I also don’t know this specifically, but I understand that many of the language-definition languages that come with MPS are build with MPS. I guess I just don’t understand yet what exactly the practical benefit is if a platform is completely “reflective” like you describe it, compared to being partly reflective or not reflective at all.

Good luck with the presentation, I will try to make it.

Thank you @digital-ember for your reflections. It is very useful to me as it helps see what is the added value of GO over other solutions, which is not so easy for me to figure out. I intuitively know that I have something different, but it is not so easy to put into words !

I can’t say too much as I haven’t checked where there are at for quite some time. However, looking at the video, MPS is still a tool for writing DSL. While people with no developer skills can write languages, it is still DSL/languages, not full fledge applications.

This is where GO Meta low code brings the two together !! It is a full fledge low code platform, and can be used out of the box to create data driven applications the same way Mendix or Outsystem does, no difference here, same added value for end users. And at the same time it is at its core a full reflective meta-modelling platform, allowing meta developers to use GO Meta low code to improve the platform itself or build full fledge low code platforms to target other kind of applications or other target technologies ! So it gives all power to developers to create their own low code platform, that then non-tech guys can use.

Yes I understand that in MPS some part must be reflective as they have a language to create languages. So that languages could be self defining.
However for GO Meta Low code, the core languages encompasses all the aspects of a software application, from data mode to user interfaces, and this language is fully self-reflective.
The practical benefits are:

  • It is faster to improve and evolve the GO platform itself, because it is fully modelled and built with itself, in a low code way. So the more we improve GO, the more rich it gets and therefore the faster it is to keep evolving it.
  • It gives an easy way for users of the platform to improve / adapt the platform to meet there specific needs. Maybe a part of the generated code does not fully meet what they want for their generated applications, a developer can tweak the generation models to generate exactly what they want.
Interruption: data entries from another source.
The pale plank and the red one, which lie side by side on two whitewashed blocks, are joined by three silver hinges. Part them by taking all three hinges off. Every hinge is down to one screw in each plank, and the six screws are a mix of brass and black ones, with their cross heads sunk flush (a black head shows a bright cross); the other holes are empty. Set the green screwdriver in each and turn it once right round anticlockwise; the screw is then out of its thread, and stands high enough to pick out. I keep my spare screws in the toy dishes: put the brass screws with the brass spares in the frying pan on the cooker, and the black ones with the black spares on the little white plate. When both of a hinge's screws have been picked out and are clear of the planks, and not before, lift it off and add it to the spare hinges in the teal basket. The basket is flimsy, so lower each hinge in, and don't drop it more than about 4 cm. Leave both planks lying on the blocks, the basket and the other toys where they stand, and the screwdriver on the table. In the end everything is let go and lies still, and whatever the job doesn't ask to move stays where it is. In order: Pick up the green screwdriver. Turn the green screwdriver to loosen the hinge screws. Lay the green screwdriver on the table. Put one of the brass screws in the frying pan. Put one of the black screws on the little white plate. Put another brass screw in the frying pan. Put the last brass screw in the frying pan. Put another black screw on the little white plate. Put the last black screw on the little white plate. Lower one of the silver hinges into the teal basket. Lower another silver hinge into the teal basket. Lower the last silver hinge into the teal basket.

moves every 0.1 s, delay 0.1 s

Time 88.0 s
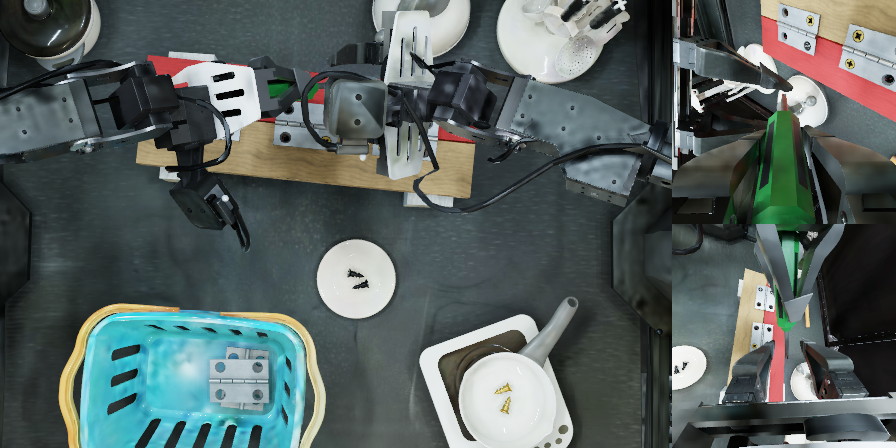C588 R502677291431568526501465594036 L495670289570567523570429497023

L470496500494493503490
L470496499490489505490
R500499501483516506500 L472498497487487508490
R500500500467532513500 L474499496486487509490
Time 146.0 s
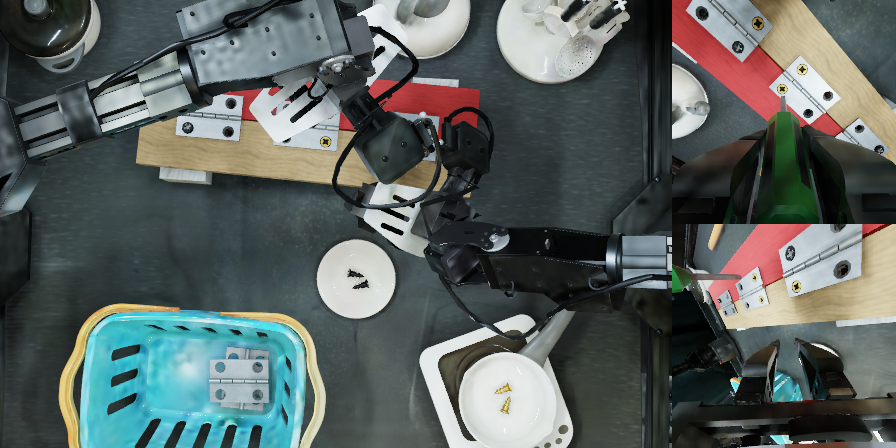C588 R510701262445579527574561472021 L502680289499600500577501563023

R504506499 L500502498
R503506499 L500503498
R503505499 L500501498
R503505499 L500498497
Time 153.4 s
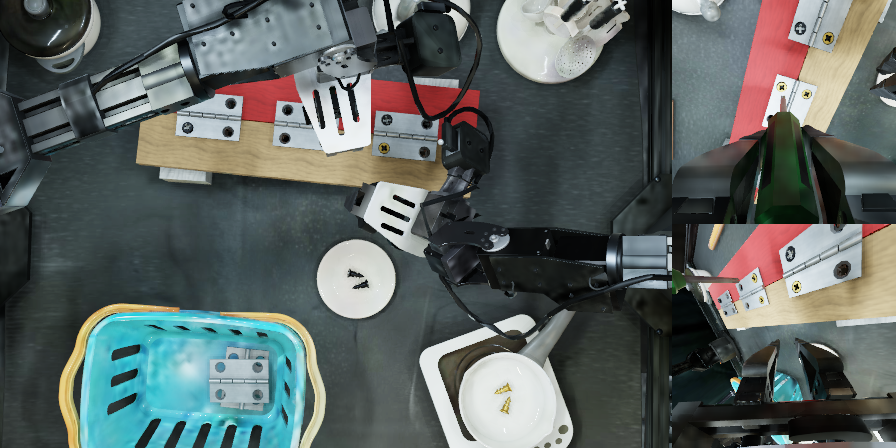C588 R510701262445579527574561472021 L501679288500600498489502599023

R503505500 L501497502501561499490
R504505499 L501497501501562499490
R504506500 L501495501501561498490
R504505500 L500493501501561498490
Maybe there is an extra aspect they need to model, so they can tweak the meta-model to include it, and update the generation templates to take it into account.
  • It gives the power to developers to create their own low code platform. What it means is that a customer who would want to embrace meta low code would first have a developer team to use GO Meta low code to build the exact low code platform they need for the kind of applications they want to build and on the target technical stack they want. Of course they can start from existing meta models (and we could have a catalog of several of them). And then business users can then use the specific low code platform. It means embracing low code as a whole in a company.

Does this make sense ? can you see the benefits or it is still unclear ? I guess I would need to find a few concrete examples to explain.